Марина улыбнулась ему и красиво изогнулась, выпячивая и без
того крутое, как крыло автомобиля, бедро. Блузка спереди оттопырилась,
приглашая заглянуть в глубокий вырез. Максим, болезненно дергаясь при каждом
упоминании черта, пугливо отводил взор от жаркой женской плоти.
– Какой ты, – сказал он с мягким укором. –
Это ты вечный турист. А я узрел красоту и глубину христианского вероучения!

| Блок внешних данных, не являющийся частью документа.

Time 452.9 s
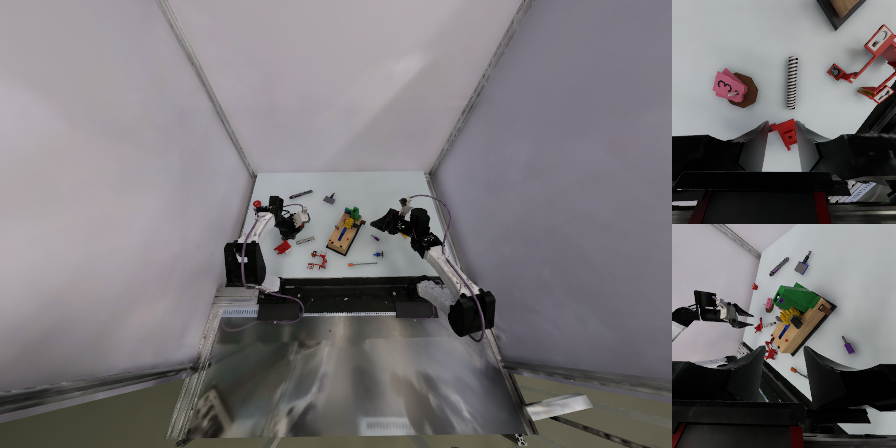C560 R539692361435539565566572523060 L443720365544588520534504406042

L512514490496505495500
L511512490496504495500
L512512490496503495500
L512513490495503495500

– Ты даешь, – поразился я. – А как же это…
каратиство?
– Тогда уж каратекство, – сказал он мягче и
улыбнулся, показывая, что это он пошутил. – Все меняется, все развивается,
только Егор Королев неизменен… Или и ты начинаешь интересоваться Святым Учением
Христа?
Я чуть отстранился:
– Не в такой степени, конечно…
Он светло и растроганно улыбнулся:
– Ну, стоит только начать!
– Да, конечно, – ответил я осторожно. – Ты
как начет пивка? Вот в том подвальчике есть светлое «Клинское». А можно и
темное, покрепче.
Он покачал головой, в лице не было ни гнева, что предложил
такую гадость, ни отвращения, а только глубокое превосходство высшего существа:
– Извини, я не позволяю мирскому дурманить свой разум и
свою веру.
– Разум или веру?
– Разум нам даден, – ответил он улыбчиво и
благостно, – дабы лучше постичь веру. Не случайно вера в Христа называется
учением. А чаще – вероучением! Понимаешь, в нем заложены те глубины,
которые принес в мир наш Спаситель…
Он говорил что-то еще, но мозг мой отключился, как только
услышал, что меня, оказывается, без моего ведома кто-то спас, как спасали от
коммунизма, вредных влияний Запада, веяний ислама и нудистов, что, к радости
подростков, организовали было свой закрытый пляж на той стороне реки.